Former US president Jimmy Carter and other international election monitors pledged to go the extra mile to dispel opposition claims that a failed Venezuelan referendum that sought to oust President Hugo Chavez was rigged, and to prevent further political upheaval.

Chavez hailed by 10 Latin countries

Former US president Jimmy Carter and other international election monitors pledged to go the extra mile to dispel opposition claims that a failed Venezuelan referendum that sought to oust President Hugo Chavez was rigged, and to prevent further political upheaval.

Today, they will be witnesses as local election officials check a random sampling of results from 150 voting stations – a rare follow-up move to an election they have already said looked clean.

“We have no reason to doubt the integrity of the electoral process nor the accuracy of the referendum results,” Carter asserted at a news conference yesterday.

The leaders of 10 Latin American countries issued a joint statement calling the vote clean and peaceful and congratulating Chavez for his “democratic victory”.

Carter and Cesar Gaviria, the head of the Organisation of American States, have been working for two years to find a solution to the often bloody political crisis that has gripped Venezuela, the world’s fifth-largest oil exporting nation.

The referendum was carried out on touch-screen voting machines, which produced a paper receipt of each vote, much like an ATM. Voters then deposited the receipts into a ballot box.

Amid charges that the electronic machines were rigged, the monitors will be checking the results from the machines against the paper ballots to make sure there are no major discrepancies.

The paper ballots will be checked at election offices while votes recorded in the machines will be examined at an army base.

Carter made it clear that the opposition won’t have a leg to stand on if they keep crying foul after the audit, which he said should be completed by tomorrow.

“It should be sufficient to address the remaining concerns that have been expressed by the opposition,” Carter said at the nationally broadcast news conference.

In Washington, the US State Department said the referendum should end Venezuela’s political crisis.

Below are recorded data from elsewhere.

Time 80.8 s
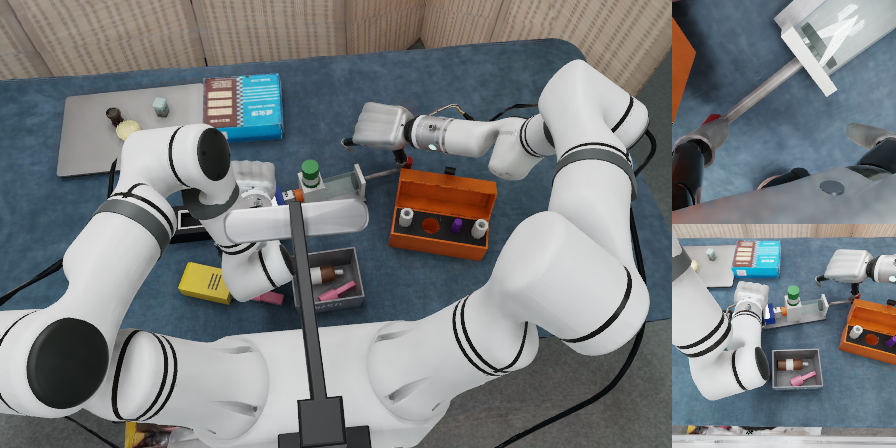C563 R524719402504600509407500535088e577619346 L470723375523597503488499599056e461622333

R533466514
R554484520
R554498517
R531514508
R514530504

“The people of Venezuela have spoken,” spokesman Adam Ereli said. It was a conciliatory comment from the US government, which often has harsh words for Chavez, a blunt critic of US foreign policy.

Strengthened by his victory, Chavez is now setting his sights on centralising power, including exerting control over the courts, local police and the nation’s broadcast stations.

This has increased concerns among some critics that he intends to install a Cuban-style dictatorship, even though elections and the referendum held since he was swept to power in a 1998 have been clear and fair.